Bientôt discutée à l'Assemblée nationale, une proposition de loi, portée par un député LR, vise à restreindre l'accès des produits agricoles importés, y compris ceux du Maroc, au marché français. Une nouvelle initiative qui s'ajoute à tant d'autres au moment où les accords commerciaux deviennent une pomme de discorde entre le Royaume et l'Union européenne. Explications. Très à cheval sur les questions de souveraineté économique, la droite française veut durcir l'accès des produits agricoles importés en France sous prétexte de concurrence déloyale. Déposée le 3 décembre par le député LR Antoine Vermorel-Marques, la proposition de loi n°659 sera discutée, le 6 février, à l'Assemblée nationale. Le texte vise à "interdire l'importation de produits agricoles non autorisés en France".
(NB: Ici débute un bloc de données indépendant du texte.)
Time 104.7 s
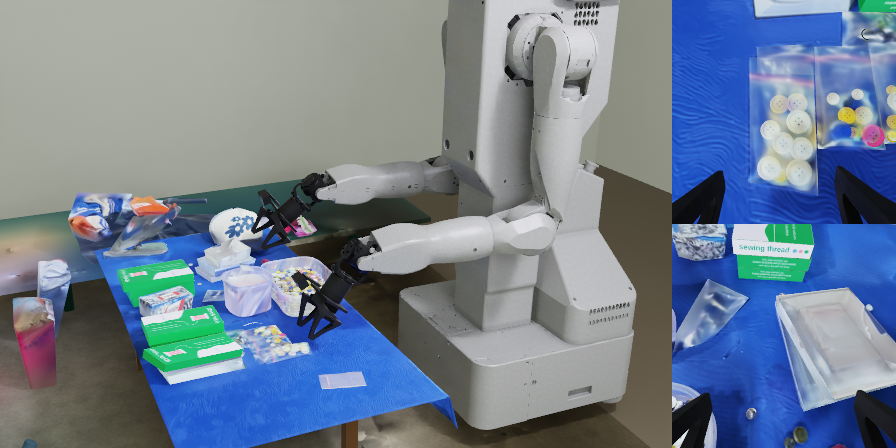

L'auteur du texte s'est plaint de "l'injustice" que subiraient les agriculteurs français face aux produits importés ne respectant pas les normes françaises. Allusion faite à la loi EGALIM qui interdit la vente de produits agricoles ou de denrées alimentaires qui ne sont pas autorisés à la production ou à la vente en France. "Cependant, cette interdiction ne concerne que la vente, et non l'importation", rappelle le député au préambule de la proposition de loi. Ce dernier veut appliquer la loi EGALIM sur les produits importés, en l'occurrence ceux en provenance du Maroc jugés non-conformes aux normes de l'Hexagone. Ce qui pourrait, selon le député, compenser 10 milliards d'euros de manque à gagner » pour les agriculteurs français.
"Il est interdit d'importer en vue de la consommation humaine ou animale des denrées alimentaires ou produits agricoles pour lesquels il a été fait usage de produits phytopharmaceutiques ou vétérinaires ou d'aliments pour animaux non autorisés par la réglementation européenne ou ne respectant pas les exigences d'identification et de traçabilité imposées par cette même réglementation", dispose le texte consulté par L'Opinion, ajoutant : « L'autorité administrative et l'agence nationale de sécurité sanitaire de l'alimentation, de l'environnement et du travail prennent toutes mesures de nature à faire respecter l'interdiction prévue au premier alinéa. » Les tomates marocaines en ligne de mire Certes, le texte ne cite pas nommément l'origine des produits ciblés, mais son auteur a d'ores et déjà fait allusion aux tomates marocaines dans une interview précédente accordée, le 14 janvier, au journal "Le Progrès". "On peut citer par exemple la tomate du Maghreb, qui est traitée avec un pesticide interdit depuis quinze ans en France", a-t-il expliqué en évoquant ce sujet. Selon lui, il y aurait, sur la base de rapports sénatoriaux, 10 à 25 % de produits agricoles importés qui ne respectent pas les normes sanitaires en vigueur.
L'initiative du député LR est soutenue par sa camarade du Rassemblement national, Hélène Laporte, qui, paradoxalement, vient d'obtenir la présidence du groupe d'amitié France-Maroc au Palais Bourbon. Elle a plaidé, dans un poste sur X, pour "mettre fin à l'accord commercial visant à exonérer de droits de douane la tomate marocaine" sous prétexte de protéger les agriculteurs français qui seraient, selon elle, dans une situation de concurrence déloyale invivable depuis 2012".
Il est curieux de constater que les produits agricoles marocains sont de plus en plus ciblés en France où la Confédération paysanne, un syndicat d'extrême gauche, a saisi le Conseil d'Etat pour demander l'interdiction des tomates importées du Sahara marocain. Sa requête a été, finalement, rejetée par la plus haute juridiction administrative française qui s'est déclarée incompétente étant donné que les traités commerciaux demeurent du ressort exclusif de l'Union européenne.
Jusqu'à présent, ces initiatives restent sans incidence politique. Le Maroc demeure serein depuis l'annulation des accords de pêche et d'agriculture par la Cour de Justice de l'Union européenne. Le Royaume a demandé aux Etats-membres de l'UE de trouver eux-mêmes une solution s'ils veulent préserver le partenariat économique euro-marocain. Le ministre des Affaires étrangères, Nasser, a rappelé, à maintes reprises, qu'aucun accord futur n'est envisageable sans que l'ensemble du territoire du Royaume y soit inclus.
Les polémiques liées à la concurrence déloyale surgissent de plus en plus souvent dans le débat politique en France sur fond de la colère des agriculteurs français qui ont plusieurs fois manifesté pour contester la politique agricole de l'UE et les accords de libre-échange. Les convois des produits marocains ont plusieurs fois été saccagés par des agriculteurs en colère.
Cette grogne semble récupérée politiquement par la droite française qui se fait désormais le porte-voix du protectionnisme agricole. Un sujet dont la droite s'empare pour séduire son électorat très sensible aux idées souverainistes.